I often get asked if I have any advice or tips on how to get better as a new photographer when you’re just starting out. This can be such a tough question to answer because just like anything worth while in life it takes time, patience, and lots of practice. However, that answer feels just a little too obvious and quite frankly, not helpful.
So, I sat down and thought about what would make some of the biggest improvements and help someone avoid some of the mistakes I made in the beginning. Believe me, being a self-taught photographer I made some mistakes that I had to learn to undo…blech!
Here is a list of the 6 things I recommend.
1.Experiment and learn the exposure triangle. Aperture, shutter speed, and ISO all work together to determine your exposure. Learning this is the key to getting your camera out of automatic mode and taking control over the types of images you want to create. This book, Understanding Exposure Play: How to Shoot Great Photographs with any Camera by Bryan Petersen was a great read for me to wrap my head around these three important components. Then, play around with changing these setting to see how the
2. Practice shooting with your lens or lenses. Different lenses have different apertures, or f-stops. Practice shooting at all those different apertures (f-stops) until you can consistently nail your focus. Notice how changing your aperture (f-stop) will force you to change your shutter speed and ISO to get the same exposure. Watch how the depth of field changes with every change in aperture. For instance, with practice I know that I love to photograph my newborns at f 2.8 but do all my family portraits at f 4.0 or higher. This is a personal preference and what I have learned over time.
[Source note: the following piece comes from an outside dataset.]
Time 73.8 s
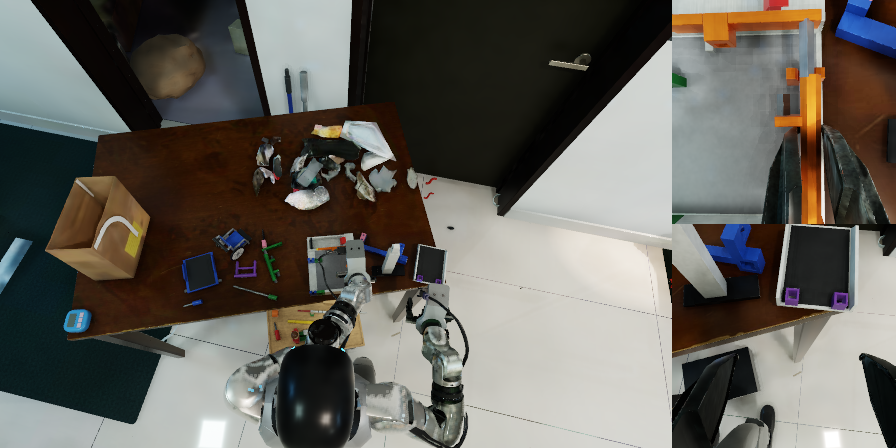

3. Experiment with composition. This is what makes a photo more interesting or pleasing to the eye. Play around with the rule of thirds , negative space, getting up high and shooting down, getting down low and shooting up, layer your subject in the middle with some foreground and background ( ex. placing some tree leaves that are out of focus in front of your subject).
4. Shoot, shoot, and then shoot some more. Ok, you knew I was going to have to say this. Just get out there and do it. I’m doing the same thing this year by challenging myself to do my first Project 365. There are many 365 day projects, but they all share the same goal. Take at least one photograph every day. This year I’ll be pushing myself by only shooting with one very specific lens that I want to master.
5. Have fun. Your camera is your tool to take images. The images you want to take. You are the one in control. Not every image will be a masterpiece. Photography is a journey. Enjoy the journey!
6. Share your images. Please don’t let all those beautiful images your are going to take sit on your hard drive. Share them with your friends, your family, the world. Heck, PRINT some of your images. I loooove printing my favorite images and displaying them around my home.
Ok, that’s it…now go out and create some beautiful pictures!